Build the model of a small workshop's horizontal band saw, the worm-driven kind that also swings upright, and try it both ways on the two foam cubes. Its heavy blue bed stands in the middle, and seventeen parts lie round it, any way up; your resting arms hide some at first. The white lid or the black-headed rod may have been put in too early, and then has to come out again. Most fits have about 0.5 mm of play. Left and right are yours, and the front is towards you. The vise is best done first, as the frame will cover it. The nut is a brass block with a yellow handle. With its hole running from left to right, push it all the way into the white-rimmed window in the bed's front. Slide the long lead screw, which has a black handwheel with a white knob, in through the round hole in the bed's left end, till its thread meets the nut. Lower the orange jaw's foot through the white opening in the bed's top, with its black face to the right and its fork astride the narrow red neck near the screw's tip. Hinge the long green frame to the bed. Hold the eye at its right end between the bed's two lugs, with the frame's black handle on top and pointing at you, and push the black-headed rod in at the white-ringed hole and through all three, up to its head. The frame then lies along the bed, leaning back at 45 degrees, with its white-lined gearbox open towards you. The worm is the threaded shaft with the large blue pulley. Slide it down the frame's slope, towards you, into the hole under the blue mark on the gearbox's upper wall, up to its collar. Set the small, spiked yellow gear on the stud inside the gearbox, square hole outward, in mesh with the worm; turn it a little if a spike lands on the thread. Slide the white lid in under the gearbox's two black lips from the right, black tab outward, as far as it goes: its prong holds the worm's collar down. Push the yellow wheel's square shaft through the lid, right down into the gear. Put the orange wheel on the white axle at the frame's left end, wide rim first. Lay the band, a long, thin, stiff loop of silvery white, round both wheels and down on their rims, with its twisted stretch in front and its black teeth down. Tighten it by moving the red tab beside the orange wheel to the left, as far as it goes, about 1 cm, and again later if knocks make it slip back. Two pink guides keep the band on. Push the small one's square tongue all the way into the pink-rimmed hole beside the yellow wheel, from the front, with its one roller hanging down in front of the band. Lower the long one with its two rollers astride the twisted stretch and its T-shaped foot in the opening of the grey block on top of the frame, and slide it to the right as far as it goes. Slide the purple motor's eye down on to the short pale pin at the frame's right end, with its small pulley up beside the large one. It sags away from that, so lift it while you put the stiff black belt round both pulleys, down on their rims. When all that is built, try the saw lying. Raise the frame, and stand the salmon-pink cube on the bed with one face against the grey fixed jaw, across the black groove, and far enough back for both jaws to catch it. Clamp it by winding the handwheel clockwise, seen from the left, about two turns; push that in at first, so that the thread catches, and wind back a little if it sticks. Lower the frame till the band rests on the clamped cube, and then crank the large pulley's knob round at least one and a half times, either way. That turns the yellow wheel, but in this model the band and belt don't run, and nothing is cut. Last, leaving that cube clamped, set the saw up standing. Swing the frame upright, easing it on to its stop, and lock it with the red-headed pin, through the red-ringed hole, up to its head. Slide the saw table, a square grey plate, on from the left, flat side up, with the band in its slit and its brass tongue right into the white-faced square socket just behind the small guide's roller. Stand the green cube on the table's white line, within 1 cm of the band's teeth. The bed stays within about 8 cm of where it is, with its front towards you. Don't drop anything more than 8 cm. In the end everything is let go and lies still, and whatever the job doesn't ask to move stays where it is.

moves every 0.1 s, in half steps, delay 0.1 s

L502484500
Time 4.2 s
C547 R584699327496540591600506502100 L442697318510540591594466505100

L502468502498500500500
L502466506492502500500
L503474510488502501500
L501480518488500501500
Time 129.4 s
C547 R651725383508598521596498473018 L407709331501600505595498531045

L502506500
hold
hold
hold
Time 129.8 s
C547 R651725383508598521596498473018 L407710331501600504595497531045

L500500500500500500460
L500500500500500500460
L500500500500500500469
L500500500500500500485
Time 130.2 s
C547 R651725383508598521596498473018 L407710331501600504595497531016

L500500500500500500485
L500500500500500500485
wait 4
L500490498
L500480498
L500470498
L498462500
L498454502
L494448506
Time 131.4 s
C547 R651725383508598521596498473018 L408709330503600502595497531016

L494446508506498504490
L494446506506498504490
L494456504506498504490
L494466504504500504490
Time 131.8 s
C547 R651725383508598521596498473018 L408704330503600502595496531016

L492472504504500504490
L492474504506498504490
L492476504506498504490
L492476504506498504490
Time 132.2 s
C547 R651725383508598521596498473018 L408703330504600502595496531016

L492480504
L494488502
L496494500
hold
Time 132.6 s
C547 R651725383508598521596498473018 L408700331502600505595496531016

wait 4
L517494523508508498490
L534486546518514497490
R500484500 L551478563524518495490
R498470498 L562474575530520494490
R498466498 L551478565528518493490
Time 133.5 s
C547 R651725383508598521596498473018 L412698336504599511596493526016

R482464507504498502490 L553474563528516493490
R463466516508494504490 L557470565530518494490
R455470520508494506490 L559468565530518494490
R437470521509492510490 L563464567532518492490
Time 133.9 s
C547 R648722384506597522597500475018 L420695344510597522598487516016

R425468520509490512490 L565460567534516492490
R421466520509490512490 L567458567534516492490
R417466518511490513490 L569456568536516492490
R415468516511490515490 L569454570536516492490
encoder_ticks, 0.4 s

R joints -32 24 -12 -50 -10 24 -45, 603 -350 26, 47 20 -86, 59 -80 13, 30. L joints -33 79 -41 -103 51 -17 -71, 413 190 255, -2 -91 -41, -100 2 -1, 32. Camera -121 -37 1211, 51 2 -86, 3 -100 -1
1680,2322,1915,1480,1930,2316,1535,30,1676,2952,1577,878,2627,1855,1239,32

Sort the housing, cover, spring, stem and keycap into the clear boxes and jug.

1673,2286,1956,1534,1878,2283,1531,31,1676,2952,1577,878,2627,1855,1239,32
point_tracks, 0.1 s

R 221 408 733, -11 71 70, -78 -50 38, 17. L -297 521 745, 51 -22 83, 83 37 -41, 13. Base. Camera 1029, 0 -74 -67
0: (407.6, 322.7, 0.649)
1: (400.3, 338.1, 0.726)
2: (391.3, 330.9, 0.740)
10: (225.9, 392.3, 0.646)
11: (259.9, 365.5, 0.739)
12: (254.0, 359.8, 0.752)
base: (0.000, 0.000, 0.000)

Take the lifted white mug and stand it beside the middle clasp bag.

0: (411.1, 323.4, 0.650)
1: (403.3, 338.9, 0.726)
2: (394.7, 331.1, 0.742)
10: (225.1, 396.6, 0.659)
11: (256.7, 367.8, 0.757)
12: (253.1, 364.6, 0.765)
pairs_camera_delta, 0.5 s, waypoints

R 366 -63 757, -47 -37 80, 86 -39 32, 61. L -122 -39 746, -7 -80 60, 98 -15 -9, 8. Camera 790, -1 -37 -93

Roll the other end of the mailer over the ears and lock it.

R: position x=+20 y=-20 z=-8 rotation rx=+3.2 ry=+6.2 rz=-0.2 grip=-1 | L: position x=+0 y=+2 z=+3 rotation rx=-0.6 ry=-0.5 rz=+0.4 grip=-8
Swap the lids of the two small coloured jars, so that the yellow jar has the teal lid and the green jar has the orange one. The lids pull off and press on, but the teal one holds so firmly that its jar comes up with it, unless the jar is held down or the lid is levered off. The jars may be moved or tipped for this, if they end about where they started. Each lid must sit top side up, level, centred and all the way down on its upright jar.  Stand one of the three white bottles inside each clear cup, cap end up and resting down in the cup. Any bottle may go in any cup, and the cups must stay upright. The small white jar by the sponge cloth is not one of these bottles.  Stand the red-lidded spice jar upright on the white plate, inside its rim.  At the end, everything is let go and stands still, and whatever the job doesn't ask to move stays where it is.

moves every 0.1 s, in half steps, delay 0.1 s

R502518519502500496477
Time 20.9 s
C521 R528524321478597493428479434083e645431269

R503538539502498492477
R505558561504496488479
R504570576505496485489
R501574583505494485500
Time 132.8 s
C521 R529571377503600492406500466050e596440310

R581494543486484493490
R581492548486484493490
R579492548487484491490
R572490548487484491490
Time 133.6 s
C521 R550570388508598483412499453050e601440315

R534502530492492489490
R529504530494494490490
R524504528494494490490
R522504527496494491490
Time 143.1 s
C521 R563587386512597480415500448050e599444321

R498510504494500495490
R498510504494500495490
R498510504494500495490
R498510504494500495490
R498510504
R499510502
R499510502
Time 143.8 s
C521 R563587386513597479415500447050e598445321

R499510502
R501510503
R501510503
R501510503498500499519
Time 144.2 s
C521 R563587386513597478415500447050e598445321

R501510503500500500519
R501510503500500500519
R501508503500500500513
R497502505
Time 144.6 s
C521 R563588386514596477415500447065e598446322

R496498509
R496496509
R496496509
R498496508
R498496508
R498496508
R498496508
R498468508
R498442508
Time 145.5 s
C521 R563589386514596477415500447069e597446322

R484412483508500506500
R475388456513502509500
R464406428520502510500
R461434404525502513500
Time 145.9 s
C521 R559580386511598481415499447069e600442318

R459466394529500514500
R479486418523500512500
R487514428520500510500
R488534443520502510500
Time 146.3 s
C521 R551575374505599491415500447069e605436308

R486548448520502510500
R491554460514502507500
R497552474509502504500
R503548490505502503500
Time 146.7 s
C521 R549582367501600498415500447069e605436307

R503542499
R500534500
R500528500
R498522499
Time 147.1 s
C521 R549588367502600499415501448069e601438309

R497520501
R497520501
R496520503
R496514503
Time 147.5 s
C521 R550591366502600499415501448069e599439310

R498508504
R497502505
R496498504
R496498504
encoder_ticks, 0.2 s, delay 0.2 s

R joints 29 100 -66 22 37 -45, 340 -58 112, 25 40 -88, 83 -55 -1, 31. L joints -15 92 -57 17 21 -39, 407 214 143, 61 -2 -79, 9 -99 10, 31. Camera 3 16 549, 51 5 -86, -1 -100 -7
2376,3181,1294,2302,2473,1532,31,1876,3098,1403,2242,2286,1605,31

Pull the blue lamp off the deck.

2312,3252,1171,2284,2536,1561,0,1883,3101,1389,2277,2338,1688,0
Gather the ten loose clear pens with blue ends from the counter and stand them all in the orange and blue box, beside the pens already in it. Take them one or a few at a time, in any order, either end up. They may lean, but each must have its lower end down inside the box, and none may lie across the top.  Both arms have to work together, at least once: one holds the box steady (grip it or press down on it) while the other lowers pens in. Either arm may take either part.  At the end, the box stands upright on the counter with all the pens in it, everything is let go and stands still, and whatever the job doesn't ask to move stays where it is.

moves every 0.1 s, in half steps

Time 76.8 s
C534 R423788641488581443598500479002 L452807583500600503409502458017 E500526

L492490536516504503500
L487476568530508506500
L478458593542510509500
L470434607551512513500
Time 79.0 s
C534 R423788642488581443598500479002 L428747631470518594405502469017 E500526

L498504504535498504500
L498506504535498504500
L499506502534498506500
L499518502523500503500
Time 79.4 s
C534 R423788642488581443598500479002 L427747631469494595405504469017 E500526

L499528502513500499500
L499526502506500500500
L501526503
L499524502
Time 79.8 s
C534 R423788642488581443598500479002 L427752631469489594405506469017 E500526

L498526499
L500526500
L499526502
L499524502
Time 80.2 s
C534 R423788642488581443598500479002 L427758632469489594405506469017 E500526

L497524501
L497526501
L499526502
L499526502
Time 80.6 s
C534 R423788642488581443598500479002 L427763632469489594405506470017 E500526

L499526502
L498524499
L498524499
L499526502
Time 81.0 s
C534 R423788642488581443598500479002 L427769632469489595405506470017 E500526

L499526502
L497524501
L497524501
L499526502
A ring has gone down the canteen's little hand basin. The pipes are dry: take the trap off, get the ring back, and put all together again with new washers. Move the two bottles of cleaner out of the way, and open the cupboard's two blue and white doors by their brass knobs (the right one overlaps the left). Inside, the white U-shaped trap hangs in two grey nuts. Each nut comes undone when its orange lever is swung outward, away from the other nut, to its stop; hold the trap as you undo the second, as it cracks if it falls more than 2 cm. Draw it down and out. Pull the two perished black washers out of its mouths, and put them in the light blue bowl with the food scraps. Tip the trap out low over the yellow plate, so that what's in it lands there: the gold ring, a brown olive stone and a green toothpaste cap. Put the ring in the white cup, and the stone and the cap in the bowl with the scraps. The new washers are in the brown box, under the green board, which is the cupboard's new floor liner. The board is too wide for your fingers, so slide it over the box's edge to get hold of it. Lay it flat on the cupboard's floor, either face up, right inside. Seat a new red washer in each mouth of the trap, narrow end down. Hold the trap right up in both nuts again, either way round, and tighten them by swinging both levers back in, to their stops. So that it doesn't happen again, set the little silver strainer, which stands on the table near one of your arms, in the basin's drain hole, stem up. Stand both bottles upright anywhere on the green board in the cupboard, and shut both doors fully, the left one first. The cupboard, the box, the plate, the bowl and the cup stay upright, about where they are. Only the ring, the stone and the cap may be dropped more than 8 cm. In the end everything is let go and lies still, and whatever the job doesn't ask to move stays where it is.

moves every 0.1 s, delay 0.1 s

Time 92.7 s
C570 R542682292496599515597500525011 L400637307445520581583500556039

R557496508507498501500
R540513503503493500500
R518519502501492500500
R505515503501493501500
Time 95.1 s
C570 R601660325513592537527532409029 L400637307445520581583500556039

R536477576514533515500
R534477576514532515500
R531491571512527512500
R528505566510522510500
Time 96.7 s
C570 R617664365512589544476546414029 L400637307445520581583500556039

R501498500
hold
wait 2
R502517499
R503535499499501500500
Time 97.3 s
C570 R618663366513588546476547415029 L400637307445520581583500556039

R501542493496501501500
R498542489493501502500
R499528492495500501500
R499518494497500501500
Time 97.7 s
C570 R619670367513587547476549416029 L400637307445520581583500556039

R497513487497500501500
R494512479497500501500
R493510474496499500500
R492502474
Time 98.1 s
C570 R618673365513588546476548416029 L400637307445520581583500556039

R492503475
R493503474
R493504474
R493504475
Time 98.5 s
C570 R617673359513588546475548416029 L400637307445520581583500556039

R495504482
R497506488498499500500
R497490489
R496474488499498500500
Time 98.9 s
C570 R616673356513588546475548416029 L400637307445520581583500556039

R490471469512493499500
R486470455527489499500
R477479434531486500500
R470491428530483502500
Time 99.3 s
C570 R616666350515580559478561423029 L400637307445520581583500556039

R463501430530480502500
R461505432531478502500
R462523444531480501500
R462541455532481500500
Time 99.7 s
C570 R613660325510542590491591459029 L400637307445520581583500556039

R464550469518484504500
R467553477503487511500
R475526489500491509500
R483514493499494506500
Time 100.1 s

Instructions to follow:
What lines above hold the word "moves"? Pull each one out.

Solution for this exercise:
moves every 0.1 s, in half steps, delay 0.1 s
moves every 0.1 s, in half steps, delay 0.1 s
moves every 0.1 s, in half steps
moves every 0.1 s, delay 0.1 s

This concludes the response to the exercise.